See Velosky's Teach One►
The following graph was used to simulate data on bundling payment for total hip fracture treatment:
- Recover the original network and calculate the causal impact of H on BP. Data► R Code► Detail R Code►
- If you were using logistic or ordinary regression equations, write what set of equations are represented by the above network. In each instance write all the variables that are in the regression equation and the variables that have a statistically significant relationship with the response variable.

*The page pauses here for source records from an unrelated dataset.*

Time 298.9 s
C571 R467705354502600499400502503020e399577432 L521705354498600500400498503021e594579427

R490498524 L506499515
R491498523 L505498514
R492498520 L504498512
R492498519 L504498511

For example, LTH is regressed on all variables that precede it which are DME, CL, P and H. But only P and H have a statistically significant relationship with LTH. This regression can be shown as:
  LTH = a + b DME + c CL + d P* + e H*
  In the above equation, the statistically significant relationships are shown with a star (*). A missing star indicates an insignificant relation. Using the data, estimates the parameters of each of the regressions. Can these set of equations be used to create the network. In how many ways does the regression equations differ from the network model in the graph.